Figure CN116532870B_ABST
Abstract
Description
Technical Field
[0001] This invention belongs to the field of precision machining technology, and specifically relates to a method for welding machine tool guideways. Background Technology
[0002] As is well known, machine tool guideways generally include a base and rails arranged side by side at intervals on the base.
[0003] Currently, machine tool guideways are generally fixed to the base using a welding process during production. The base needs to be clamped in a fixture, and the two guideways are placed on the base according to the design requirements. Finally, the welding is carried out by workers or welding robots. Therefore, each guideway and the base will form horizontal and vertical welds.
[0004] However, the welding process can generate extremely high temperatures, which can lead to large deformation of the workpiece after welding. This can adversely affect the workpiece's fracture characteristics, fatigue strength, shape, size, and accuracy, ultimately impacting subsequent production and operations (the workpiece needs to be reshaped after welding). Summary of the Invention
[0005] The technical problem to be solved by the present invention is to overcome the shortcomings of the prior art and provide a brand-new method for welding machine tool guideways.
[0006] To solve the above technical problems, the present invention adopts the following technical solution:
[0007] A method for welding machine tool guideways, the machine tool guideways including a base and two rails, wherein each rail and the base form welds extending laterally and longitudinally respectively, the method employs a clamping device including a clamping seat and a cooling assembly, wherein the clamping seat includes a seat body with a cooling channel, a heat-conducting plate, and a pressure plate, the cooling assembly includes an inlet pipe and an outlet pipe respectively connected to the cooling channel, and a water tank for supplying cooling water, and includes the following steps:
[0008] S 1, Positioning base and two rails
[0009] First, attach two heat-conducting plates to the top of the cooling channel, ensuring that the top surfaces of the two heat-conducting plates are higher than the top surface of the base body.
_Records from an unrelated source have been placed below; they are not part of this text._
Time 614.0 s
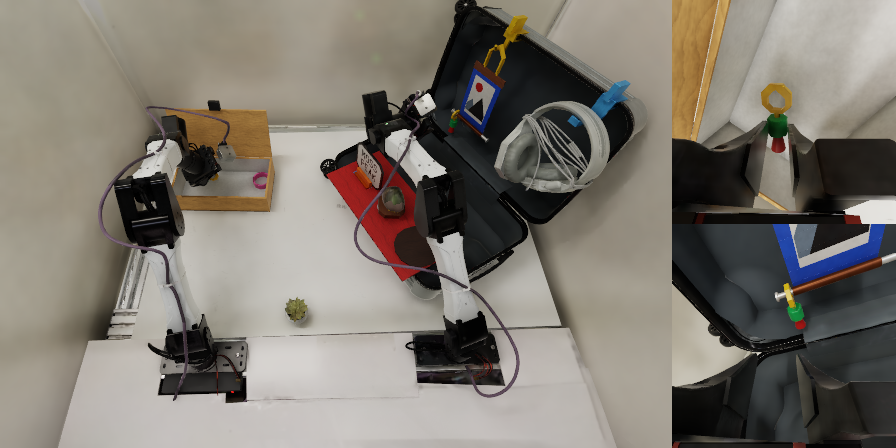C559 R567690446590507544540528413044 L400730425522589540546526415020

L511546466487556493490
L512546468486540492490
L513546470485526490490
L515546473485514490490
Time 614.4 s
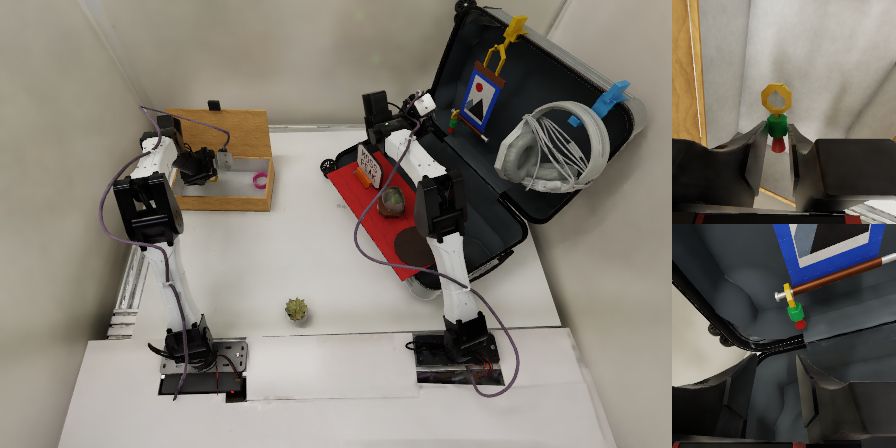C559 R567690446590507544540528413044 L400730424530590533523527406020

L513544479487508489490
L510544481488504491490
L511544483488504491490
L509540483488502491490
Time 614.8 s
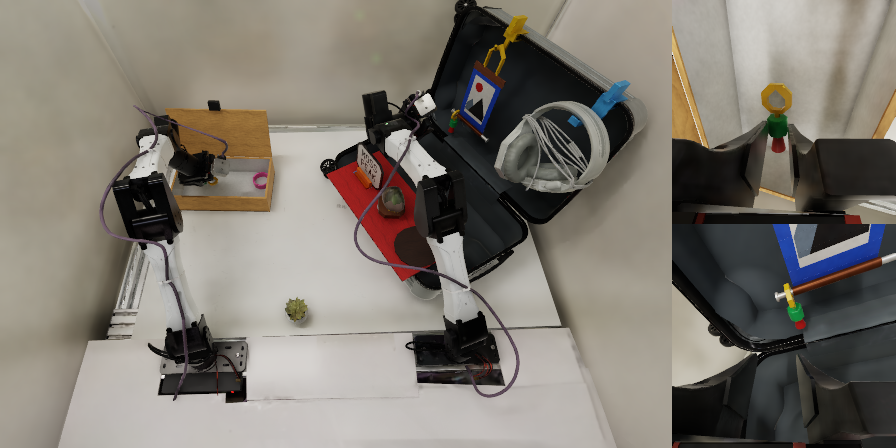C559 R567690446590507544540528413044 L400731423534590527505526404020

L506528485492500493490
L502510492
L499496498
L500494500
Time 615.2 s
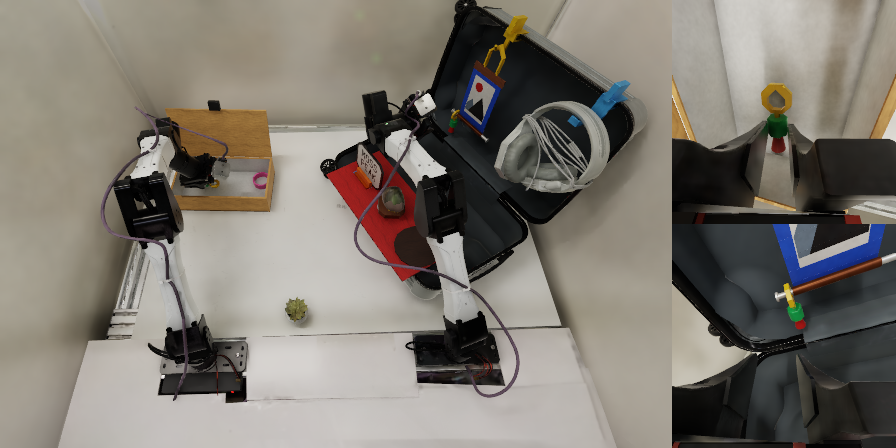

Second, place the base flat on the top surface of the base body and place two rails on both sides of the top surface of the base. At this point, the cooling channel intersects or overlaps with the welds on both sides, and the two heat-conducting plates correspond one-to-one with the two rails, with the vertical projections of the two heat-conducting plates covering the corresponding welds. Finally, use pressure plates to press the base firmly against the top surface of the base body from both sides and the middle. At this point, the portions of the base located on opposite sides of each heat-conducting plate are pre-deformed downwards.
[0010] S2, Welding
[0011] The cooling water is kept circulating between the inlet pipe, outlet pipe, cooling channel, and water tank to form a heat exchange with the top surface of the seat body; then, the welding operation is carried out by manual labor or robot along each weld seam in sequence.
[0012] S3, Cooling
[0013] After the welding of the machine tool guide rail is completed, it is cooled so that the part of the base that was pre-deformed in step S1 is deformed in the opposite direction to compensate for the deformation caused by the pre-deformation. At this time, the welding process of the machine tool guide rail is completed.
[0014] Preferably, in step S3, after the welded machine tool guide rail is cooled for 25 to 30 seconds while still under pressure, the pressure plate is released and the machine tool guide rail is removed.
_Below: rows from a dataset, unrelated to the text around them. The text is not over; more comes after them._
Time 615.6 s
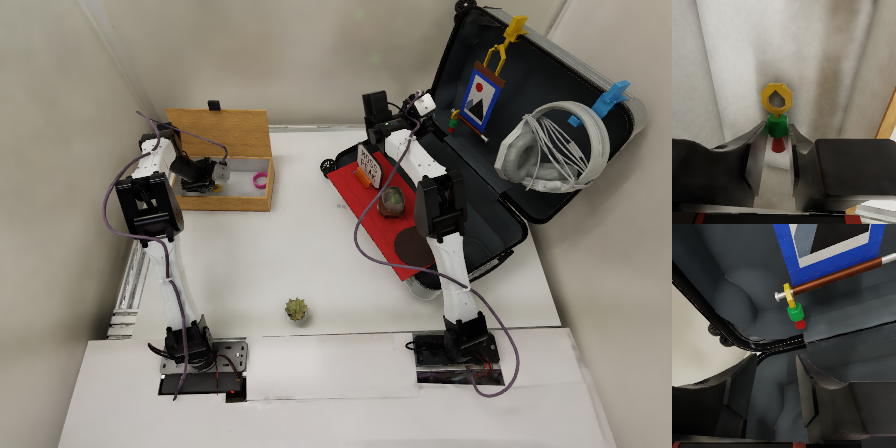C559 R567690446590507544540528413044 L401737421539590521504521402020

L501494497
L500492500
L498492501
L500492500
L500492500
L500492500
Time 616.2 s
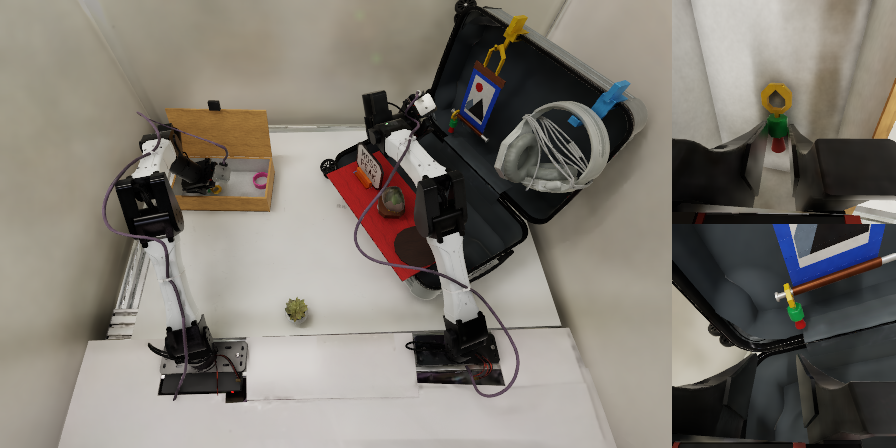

[0015] Preferably, the heat-conducting plate is made of copper. This effectively improves the efficiency of heat transfer and further enhances the cooling effect.
[0016] Preferably, the distance between the top surface of the heat-conducting plate and the top surface of the base body is 0.8–1.2 mm. Here, the pre-deformation of the base is controlled to make it closer to the deformation after welding and cooling, which facilitates further shaping later.
[0017] Preferably, the pressure plate includes a first plate, a second plate, and a third plate. During clamping, the first and second plates are symmetrically and correspondingly pressed against opposite sides of the base, and the third plate is located between the two rails. Here, the arrangement of the second plates on both sides facilitates quick positioning of the base on the base body, thereby improving welding accuracy.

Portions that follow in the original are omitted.